Chapitre VIII

Épisode 037

Au moment de quitter Hortense Courtois, je n’ai trouvé que des mots imbéciles, des mots de condoléances bateau qui auraient pu être ceux d’un flic. Je ne crois pas qu’elle m’en ait tenu rigueur, mais lorsqu’elle a refermé sa porte, je me suis senti vaguement con et impuissant.

Il me restait une demi-heure pour gagner les Brasseurs et parler un peu avec ce Vincent Perrito. Nettement trop pour venir du Seujet. Alors je déambule le long des rues, et comme à chaque fois je m’oublie un peu et je me fais prendre par l’heure. J’arrive aux Brasseurs un peu à la bourre et au pas de charge.

Malgré l’affluence, je repère vite fait l’aspirant journaliste : un frisé rouquin tout anxieux qui m’attend en se frottant les paumes sur les cuisses. Il a plus de mal à m’imaginer dans la peau du mec chargé de l’interroger. Il pense sûrement que je m’apprête à lui tauper une clope.

– Jocelyn Perret, police genevoise, enchanté.

Le petit journaleux ravale ses préjugés aussi vite que Rollin-Lachenal avait renié son extrait de naissance.

– Moi de même, Monsieur Perret, moi de même.

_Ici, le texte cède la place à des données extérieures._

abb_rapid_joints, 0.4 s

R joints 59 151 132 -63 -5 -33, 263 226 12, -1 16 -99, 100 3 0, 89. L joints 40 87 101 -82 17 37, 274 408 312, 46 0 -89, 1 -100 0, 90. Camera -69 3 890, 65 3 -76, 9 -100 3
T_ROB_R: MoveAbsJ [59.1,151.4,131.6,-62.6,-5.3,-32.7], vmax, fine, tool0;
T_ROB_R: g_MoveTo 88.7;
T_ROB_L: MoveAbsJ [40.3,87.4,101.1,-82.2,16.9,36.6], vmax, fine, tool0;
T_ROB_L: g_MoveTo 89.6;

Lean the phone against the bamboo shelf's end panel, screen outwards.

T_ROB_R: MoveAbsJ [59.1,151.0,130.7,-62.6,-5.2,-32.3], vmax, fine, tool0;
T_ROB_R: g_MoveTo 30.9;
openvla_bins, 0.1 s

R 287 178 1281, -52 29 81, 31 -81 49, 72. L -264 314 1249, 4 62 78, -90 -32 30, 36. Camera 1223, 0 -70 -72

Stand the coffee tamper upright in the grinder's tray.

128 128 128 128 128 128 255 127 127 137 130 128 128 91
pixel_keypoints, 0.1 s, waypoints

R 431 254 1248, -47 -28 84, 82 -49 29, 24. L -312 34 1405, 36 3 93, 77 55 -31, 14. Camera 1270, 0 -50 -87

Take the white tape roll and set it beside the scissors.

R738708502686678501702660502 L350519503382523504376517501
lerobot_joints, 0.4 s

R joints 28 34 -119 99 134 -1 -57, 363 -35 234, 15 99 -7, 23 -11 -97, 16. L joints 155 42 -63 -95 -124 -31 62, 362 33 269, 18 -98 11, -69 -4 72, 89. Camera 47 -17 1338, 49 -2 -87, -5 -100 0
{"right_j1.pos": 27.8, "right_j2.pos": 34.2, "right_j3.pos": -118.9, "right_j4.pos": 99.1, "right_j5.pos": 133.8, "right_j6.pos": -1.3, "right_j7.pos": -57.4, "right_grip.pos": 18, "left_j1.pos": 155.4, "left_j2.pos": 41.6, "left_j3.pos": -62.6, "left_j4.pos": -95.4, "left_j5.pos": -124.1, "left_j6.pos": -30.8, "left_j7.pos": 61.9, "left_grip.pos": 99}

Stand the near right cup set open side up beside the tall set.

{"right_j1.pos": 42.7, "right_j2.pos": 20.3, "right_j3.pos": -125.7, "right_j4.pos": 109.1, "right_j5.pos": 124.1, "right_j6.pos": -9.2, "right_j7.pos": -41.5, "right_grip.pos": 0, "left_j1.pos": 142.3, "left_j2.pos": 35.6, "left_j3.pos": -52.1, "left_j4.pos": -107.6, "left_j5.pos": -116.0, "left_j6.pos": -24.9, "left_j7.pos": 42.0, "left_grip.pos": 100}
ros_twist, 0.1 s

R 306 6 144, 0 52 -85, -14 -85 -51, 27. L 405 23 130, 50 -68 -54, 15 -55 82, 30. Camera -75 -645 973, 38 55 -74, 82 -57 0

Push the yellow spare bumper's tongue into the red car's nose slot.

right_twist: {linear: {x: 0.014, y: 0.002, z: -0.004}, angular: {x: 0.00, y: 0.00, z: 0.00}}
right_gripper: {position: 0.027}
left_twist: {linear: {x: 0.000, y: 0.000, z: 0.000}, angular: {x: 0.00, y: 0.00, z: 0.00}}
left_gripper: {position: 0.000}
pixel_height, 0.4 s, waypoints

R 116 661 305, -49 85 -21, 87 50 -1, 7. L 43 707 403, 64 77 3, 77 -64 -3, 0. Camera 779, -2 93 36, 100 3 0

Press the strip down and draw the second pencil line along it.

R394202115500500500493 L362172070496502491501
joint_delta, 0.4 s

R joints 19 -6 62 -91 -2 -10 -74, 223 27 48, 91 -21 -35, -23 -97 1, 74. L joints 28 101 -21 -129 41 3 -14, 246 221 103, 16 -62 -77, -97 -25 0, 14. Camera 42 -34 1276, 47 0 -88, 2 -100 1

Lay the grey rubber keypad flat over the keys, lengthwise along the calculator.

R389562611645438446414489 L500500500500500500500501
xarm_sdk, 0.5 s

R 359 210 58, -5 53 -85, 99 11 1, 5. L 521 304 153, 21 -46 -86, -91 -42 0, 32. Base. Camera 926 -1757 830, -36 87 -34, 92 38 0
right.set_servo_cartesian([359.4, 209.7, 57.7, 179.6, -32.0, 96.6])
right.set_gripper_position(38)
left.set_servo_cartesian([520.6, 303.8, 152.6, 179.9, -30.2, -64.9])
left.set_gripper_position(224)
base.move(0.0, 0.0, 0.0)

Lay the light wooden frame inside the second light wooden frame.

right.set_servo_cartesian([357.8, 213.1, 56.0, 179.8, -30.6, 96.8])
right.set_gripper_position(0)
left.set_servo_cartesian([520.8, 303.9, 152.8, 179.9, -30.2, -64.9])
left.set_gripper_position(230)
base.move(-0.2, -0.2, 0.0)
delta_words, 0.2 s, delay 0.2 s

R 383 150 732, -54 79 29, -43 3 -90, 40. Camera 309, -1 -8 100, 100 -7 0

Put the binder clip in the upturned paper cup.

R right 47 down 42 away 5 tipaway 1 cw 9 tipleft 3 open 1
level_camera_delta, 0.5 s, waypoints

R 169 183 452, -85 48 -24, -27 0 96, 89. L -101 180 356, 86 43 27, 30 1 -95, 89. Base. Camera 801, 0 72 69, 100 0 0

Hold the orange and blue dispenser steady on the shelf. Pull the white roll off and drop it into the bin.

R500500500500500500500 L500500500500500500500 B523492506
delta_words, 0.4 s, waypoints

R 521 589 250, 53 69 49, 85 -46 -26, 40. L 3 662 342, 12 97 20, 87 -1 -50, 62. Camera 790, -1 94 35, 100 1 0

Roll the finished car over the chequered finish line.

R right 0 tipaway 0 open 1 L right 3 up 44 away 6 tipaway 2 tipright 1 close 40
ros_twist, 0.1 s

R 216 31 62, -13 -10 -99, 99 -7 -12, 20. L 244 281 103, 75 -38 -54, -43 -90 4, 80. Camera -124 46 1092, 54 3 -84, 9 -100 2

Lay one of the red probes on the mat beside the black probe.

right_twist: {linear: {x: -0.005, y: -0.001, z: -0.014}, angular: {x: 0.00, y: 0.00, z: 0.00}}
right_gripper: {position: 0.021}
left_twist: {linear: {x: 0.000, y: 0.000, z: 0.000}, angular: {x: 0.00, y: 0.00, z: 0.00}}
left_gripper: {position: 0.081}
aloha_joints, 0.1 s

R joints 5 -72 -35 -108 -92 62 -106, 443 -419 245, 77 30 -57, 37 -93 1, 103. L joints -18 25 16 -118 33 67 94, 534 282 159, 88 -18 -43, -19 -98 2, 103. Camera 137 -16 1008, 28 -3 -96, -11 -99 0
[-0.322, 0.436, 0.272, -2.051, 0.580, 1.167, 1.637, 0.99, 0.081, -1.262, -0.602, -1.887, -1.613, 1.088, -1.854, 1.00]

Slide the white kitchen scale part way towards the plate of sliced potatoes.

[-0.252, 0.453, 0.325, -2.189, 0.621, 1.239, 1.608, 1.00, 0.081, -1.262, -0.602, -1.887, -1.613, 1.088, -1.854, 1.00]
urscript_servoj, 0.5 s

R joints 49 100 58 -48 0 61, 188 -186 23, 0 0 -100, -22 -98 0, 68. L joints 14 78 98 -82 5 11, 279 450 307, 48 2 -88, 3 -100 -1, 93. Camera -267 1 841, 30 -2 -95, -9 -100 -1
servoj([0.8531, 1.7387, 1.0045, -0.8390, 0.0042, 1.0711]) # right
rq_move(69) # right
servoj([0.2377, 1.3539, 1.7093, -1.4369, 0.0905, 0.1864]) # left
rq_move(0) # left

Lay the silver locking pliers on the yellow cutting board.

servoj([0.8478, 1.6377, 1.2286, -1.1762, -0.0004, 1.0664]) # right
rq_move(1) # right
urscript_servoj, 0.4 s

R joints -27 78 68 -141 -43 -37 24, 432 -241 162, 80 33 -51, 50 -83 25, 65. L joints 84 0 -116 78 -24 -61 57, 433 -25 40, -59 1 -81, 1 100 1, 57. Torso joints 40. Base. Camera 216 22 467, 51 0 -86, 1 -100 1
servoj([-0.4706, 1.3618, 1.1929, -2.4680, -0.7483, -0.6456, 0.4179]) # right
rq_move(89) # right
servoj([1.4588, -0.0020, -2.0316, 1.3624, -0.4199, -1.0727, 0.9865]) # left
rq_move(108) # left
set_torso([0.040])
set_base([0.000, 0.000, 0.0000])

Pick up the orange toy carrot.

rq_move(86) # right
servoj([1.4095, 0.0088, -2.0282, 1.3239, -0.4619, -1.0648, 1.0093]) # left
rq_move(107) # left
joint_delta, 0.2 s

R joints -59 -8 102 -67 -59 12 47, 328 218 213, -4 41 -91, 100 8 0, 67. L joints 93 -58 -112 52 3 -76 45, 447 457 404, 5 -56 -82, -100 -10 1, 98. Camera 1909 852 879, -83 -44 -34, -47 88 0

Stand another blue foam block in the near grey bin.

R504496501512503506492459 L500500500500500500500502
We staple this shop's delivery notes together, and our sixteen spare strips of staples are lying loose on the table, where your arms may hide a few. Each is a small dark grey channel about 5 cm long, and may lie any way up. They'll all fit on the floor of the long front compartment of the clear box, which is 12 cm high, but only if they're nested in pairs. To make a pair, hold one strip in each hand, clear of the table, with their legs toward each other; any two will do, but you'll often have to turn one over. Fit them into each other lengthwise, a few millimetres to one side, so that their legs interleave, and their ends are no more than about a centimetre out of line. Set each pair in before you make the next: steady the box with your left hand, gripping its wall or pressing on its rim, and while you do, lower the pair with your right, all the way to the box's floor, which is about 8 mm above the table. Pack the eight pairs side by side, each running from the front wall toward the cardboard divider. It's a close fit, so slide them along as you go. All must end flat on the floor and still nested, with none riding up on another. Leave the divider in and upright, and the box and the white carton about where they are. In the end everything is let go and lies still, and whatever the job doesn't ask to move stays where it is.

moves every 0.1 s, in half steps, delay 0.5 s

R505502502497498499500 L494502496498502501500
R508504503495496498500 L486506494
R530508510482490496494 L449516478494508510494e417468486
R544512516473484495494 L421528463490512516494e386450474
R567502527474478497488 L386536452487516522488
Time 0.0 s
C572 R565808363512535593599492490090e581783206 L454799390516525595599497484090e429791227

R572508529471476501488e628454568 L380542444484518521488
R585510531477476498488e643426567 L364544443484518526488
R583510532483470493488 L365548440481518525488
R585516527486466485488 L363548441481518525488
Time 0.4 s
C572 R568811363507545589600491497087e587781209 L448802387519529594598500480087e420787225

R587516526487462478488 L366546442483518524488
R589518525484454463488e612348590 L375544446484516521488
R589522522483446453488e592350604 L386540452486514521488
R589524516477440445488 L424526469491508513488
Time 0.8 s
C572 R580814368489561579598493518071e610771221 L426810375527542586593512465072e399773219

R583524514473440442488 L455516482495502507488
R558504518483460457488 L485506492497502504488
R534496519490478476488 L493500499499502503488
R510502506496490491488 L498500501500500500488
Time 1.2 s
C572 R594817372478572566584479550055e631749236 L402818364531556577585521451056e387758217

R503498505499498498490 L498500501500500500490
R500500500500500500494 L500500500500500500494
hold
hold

Je m’assieds. Je commande un café. La bière ça ne fait pas flic en service. Pourtant, j’ai bien envie de prendre mes aises sur la banquette et de m’humecter tranquillement le gosier plutôt que de jouer à la poêle et la crêpe avec ce gars qui, de prime abord, me paraît plutôt sympathique.

– Je ne pensais pas que ça poserait problème...

– Savez-vous seulement ce qui pose problème, Monsieur Perrito ?

J’ai des sous-entendus plein la voix. Pour un peu, je me ferais peur.

– Eh bien, un de vos confrères m’a appris que mes informations sur Rollin-Lachenal étaient quelque peu, comment dire, erronées...

– Effectivement, erronées. Et si ces informations erronées avaient paru en entrefilet plutôt qu’en pleine page de la rubrique économique, soulignées par vos explications expertes, les effets auraient été moins impressionnants.

– Comment ça « impressionnants » ?

– Vous êtes employé par la rubrique économique, Monsieur Perrito. J’ai parcouru votre curriculum vitae. Vous avez fait deux ans d’HES, pas assez pour la licence j’en conviens, mais, malgré l’indigence de nos études universitaires, suffisamment pour comprendre le fonctionnement de la bourse...

– Oui, je crois du moins.

– Or, vous écrivez en pleine page qu’ « une entreprise qu’on croyait moribonde affiche en fait une santé resplendissante », je vous cite, que « les concurrents sont dépités, pris à froid, parce qu’ils ne croyaient pas à un pareil reflux de la bonne fortune », je vous cite toujours, et que « le crime si odieux soit-il n’empêchera sans doute pas la banque Rollin-Lachenal de goûter au fruit d’une fusion prévue de longue date »... C’est gonflé comme affirmation. Pour un connaisseur du sujet, vous ne vous embarrassez pas de beaucoup de précautions. Savez-vous à combien se chiffre l’augmentation du capital actions depuis votre prouesse ?...

– Ben, j’avoue que...

– Douze millions. En quelques jours, la banque Rollin-Lachenal s’est enrichie de douze millions. Il ne s’agit bien entendu que d’une bulle d’enthousiasme qui éclatera... Enfin... – je bafouille un peu, j’ai failli dire « demain » et offrir à cet apprenti sorcier un nouveau scoop inespéré – qui ne tardera pas à éclater, qui n’amortira pas la chute quand la réalité éclatera au grand jour.

– Vous exagérez mon influence, enfin, comment dire, je ne suis pas seul responsable. La bourse répond à des mouvements un peu plus complexes que cela, Monsieur Perret.